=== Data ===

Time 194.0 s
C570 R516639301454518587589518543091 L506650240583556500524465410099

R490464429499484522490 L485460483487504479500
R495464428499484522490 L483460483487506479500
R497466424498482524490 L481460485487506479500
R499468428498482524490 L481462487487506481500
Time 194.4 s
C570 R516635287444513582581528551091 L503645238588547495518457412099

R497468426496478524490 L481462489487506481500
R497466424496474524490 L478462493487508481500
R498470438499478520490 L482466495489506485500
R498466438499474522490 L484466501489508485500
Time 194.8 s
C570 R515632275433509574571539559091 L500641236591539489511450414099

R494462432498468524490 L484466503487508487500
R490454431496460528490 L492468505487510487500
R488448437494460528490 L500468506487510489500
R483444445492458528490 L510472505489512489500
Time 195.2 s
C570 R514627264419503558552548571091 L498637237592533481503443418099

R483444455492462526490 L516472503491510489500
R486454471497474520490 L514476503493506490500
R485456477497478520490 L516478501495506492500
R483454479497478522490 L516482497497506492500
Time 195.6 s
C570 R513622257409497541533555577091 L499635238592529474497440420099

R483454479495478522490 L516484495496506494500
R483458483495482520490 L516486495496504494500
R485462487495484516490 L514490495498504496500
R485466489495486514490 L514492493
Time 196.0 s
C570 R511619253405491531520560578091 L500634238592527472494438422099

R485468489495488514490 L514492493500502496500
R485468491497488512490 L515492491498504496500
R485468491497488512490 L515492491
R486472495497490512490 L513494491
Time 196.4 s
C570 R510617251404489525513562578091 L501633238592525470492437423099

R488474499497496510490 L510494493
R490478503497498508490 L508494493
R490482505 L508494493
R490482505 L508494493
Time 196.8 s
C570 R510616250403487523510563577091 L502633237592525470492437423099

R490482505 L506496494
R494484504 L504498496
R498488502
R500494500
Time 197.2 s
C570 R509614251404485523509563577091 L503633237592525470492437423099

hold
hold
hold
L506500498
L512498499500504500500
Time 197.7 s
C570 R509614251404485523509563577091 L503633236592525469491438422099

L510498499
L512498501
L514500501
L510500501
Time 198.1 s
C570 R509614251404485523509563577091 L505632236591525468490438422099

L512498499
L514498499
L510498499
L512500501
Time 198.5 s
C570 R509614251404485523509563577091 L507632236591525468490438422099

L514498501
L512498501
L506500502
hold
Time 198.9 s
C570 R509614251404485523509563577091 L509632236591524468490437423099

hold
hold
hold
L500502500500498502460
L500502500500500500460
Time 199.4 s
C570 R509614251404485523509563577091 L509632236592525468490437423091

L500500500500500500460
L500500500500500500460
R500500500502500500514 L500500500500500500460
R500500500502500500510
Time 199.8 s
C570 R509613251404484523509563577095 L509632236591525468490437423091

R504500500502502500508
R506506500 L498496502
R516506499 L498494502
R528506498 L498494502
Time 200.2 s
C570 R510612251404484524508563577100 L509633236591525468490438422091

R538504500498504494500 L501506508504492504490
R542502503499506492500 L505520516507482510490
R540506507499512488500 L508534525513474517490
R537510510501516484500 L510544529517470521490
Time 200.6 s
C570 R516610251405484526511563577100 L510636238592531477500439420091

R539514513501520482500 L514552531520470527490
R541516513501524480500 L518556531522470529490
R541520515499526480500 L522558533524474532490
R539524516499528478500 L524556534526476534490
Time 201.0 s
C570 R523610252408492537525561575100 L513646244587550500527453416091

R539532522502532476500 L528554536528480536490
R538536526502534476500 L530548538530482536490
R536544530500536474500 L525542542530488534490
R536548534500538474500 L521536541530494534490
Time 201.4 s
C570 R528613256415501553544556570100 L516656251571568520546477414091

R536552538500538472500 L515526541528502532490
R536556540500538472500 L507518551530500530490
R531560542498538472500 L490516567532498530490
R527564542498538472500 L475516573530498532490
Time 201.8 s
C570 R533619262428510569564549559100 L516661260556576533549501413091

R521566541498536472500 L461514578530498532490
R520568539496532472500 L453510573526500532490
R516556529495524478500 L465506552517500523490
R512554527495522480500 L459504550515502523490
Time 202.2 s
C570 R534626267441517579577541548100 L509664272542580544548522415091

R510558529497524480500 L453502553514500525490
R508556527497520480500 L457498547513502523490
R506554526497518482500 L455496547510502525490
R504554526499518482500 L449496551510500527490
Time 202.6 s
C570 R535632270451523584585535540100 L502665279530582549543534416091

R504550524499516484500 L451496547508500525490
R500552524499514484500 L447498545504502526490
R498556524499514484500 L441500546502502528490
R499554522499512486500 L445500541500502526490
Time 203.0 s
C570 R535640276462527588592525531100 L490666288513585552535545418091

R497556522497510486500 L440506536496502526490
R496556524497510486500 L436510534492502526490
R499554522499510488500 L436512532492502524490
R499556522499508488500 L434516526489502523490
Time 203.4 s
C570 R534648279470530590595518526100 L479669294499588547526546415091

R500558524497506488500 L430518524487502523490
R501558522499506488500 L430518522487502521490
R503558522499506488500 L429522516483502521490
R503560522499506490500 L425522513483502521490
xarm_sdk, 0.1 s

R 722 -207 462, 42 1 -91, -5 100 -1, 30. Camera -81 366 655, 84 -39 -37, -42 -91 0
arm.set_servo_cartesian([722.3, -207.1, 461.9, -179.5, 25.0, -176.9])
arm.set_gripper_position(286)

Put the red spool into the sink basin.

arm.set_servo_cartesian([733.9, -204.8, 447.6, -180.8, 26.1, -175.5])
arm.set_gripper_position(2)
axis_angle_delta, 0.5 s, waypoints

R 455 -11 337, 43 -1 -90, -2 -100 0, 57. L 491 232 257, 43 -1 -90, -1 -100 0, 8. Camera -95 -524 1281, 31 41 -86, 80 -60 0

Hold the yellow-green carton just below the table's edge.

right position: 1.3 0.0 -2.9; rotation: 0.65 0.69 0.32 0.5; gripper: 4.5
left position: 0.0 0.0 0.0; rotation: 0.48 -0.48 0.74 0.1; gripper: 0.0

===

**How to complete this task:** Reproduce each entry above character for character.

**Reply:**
Time 194.0 s
C570 R516639301454518587589518543091 L506650240583556500524465410099

R490464429499484522490 L485460483487504479500
R495464428499484522490 L483460483487506479500
R497466424498482524490 L481460485487506479500
R499468428498482524490 L481462487487506481500
Time 194.4 s
C570 R516635287444513582581528551091 L503645238588547495518457412099

R497468426496478524490 L481462489487506481500
R497466424496474524490 L478462493487508481500
R498470438499478520490 L482466495489506485500
R498466438499474522490 L484466501489508485500
Time 194.8 s
C570 R515632275433509574571539559091 L500641236591539489511450414099

R494462432498468524490 L484466503487508487500
R490454431496460528490 L492468505487510487500
R488448437494460528490 L500468506487510489500
R483444445492458528490 L510472505489512489500
Time 195.2 s
C570 R514627264419503558552548571091 L498637237592533481503443418099

R483444455492462526490 L516472503491510489500
R486454471497474520490 L514476503493506490500
R485456477497478520490 L516478501495506492500
R483454479497478522490 L516482497497506492500
Time 195.6 s
C570 R513622257409497541533555577091 L499635238592529474497440420099

R483454479495478522490 L516484495496506494500
R483458483495482520490 L516486495496504494500
R485462487495484516490 L514490495498504496500
R485466489495486514490 L514492493
Time 196.0 s
C570 R511619253405491531520560578091 L500634238592527472494438422099

R485468489495488514490 L514492493500502496500
R485468491497488512490 L515492491498504496500
R485468491497488512490 L515492491
R486472495497490512490 L513494491
Time 196.4 s
C570 R510617251404489525513562578091 L501633238592525470492437423099

R488474499497496510490 L510494493
R490478503497498508490 L508494493
R490482505 L508494493
R490482505 L508494493
Time 196.8 s
C570 R510616250403487523510563577091 L502633237592525470492437423099

R490482505 L506496494
R494484504 L504498496
R498488502
R500494500
Time 197.2 s
C570 R509614251404485523509563577091 L503633237592525470492437423099

hold
hold
hold
L506500498
L512498499500504500500
Time 197.7 s
C570 R509614251404485523509563577091 L503633236592525469491438422099

L510498499
L512498501
L514500501
L510500501
Time 198.1 s
C570 R509614251404485523509563577091 L505632236591525468490438422099

L512498499
L514498499
L510498499
L512500501
Time 198.5 s
C570 R509614251404485523509563577091 L507632236591525468490438422099

L514498501
L512498501
L506500502
hold
Time 198.9 s
C570 R509614251404485523509563577091 L509632236591524468490437423099

hold
hold
hold
L500502500500498502460
L500502500500500500460
Time 199.4 s
C570 R509614251404485523509563577091 L509632236592525468490437423091

L500500500500500500460
L500500500500500500460
R500500500502500500514 L500500500500500500460
R500500500502500500510
Time 199.8 s
C570 R509613251404484523509563577095 L509632236591525468490437423091

R504500500502502500508
R506506500 L498496502
R516506499 L498494502
R528506498 L498494502
Time 200.2 s
C570 R510612251404484524508563577100 L509633236591525468490438422091

R538504500498504494500 L501506508504492504490
R542502503499506492500 L505520516507482510490
R540506507499512488500 L508534525513474517490
R537510510501516484500 L510544529517470521490
Time 200.6 s
C570 R516610251405484526511563577100 L510636238592531477500439420091

R539514513501520482500 L514552531520470527490
R541516513501524480500 L518556531522470529490
R541520515499526480500 L522558533524474532490
R539524516499528478500 L524556534526476534490
Time 201.0 s
C570 R523610252408492537525561575100 L513646244587550500527453416091

R539532522502532476500 L528554536528480536490
R538536526502534476500 L530548538530482536490
R536544530500536474500 L525542542530488534490
R536548534500538474500 L521536541530494534490
Time 201.4 s
C570 R528613256415501553544556570100 L516656251571568520546477414091

R536552538500538472500 L515526541528502532490
R536556540500538472500 L507518551530500530490
R531560542498538472500 L490516567532498530490
R527564542498538472500 L475516573530498532490
Time 201.8 s
C570 R533619262428510569564549559100 L516661260556576533549501413091

R521566541498536472500 L461514578530498532490
R520568539496532472500 L453510573526500532490
R516556529495524478500 L465506552517500523490
R512554527495522480500 L459504550515502523490
Time 202.2 s
C570 R534626267441517579577541548100 L509664272542580544548522415091

R510558529497524480500 L453502553514500525490
R508556527497520480500 L457498547513502523490
R506554526497518482500 L455496547510502525490
R504554526499518482500 L449496551510500527490
Time 202.6 s
C570 R535632270451523584585535540100 L502665279530582549543534416091

R504550524499516484500 L451496547508500525490
R500552524499514484500 L447498545504502526490
R498556524499514484500 L441500546502502528490
R499554522499512486500 L445500541500502526490
Time 203.0 s
C570 R535640276462527588592525531100 L490666288513585552535545418091

R497556522497510486500 L440506536496502526490
R496556524497510486500 L436510534492502526490
R499554522499510488500 L436512532492502524490
R499556522499508488500 L434516526489502523490
Time 203.4 s
C570 R534648279470530590595518526100 L479669294499588547526546415091

R500558524497506488500 L430518524487502523490
R501558522499506488500 L430518522487502521490
R503558522499506488500 L429522516483502521490
R503560522499506490500 L425522513483502521490
xarm_sdk, 0.1 s

R 722 -207 462, 42 1 -91, -5 100 -1, 30. Camera -81 366 655, 84 -39 -37, -42 -91 0
arm.set_servo_cartesian([722.3, -207.1, 461.9, -179.5, 25.0, -176.9])
arm.set_gripper_position(286)

Put the red spool into the sink basin.

arm.set_servo_cartesian([733.9, -204.8, 447.6, -180.8, 26.1, -175.5])
arm.set_gripper_position(2)
axis_angle_delta, 0.5 s, waypoints

R 455 -11 337, 43 -1 -90, -2 -100 0, 57. L 491 232 257, 43 -1 -90, -1 -100 0, 8. Camera -95 -524 1281, 31 41 -86, 80 -60 0

Hold the yellow-green carton just below the table's edge.

right position: 1.3 0.0 -2.9; rotation: 0.65 0.69 0.32 0.5; gripper: 4.5
left position: 0.0 0.0 0.0; rotation: 0.48 -0.48 0.74 0.1; gripper: 0.0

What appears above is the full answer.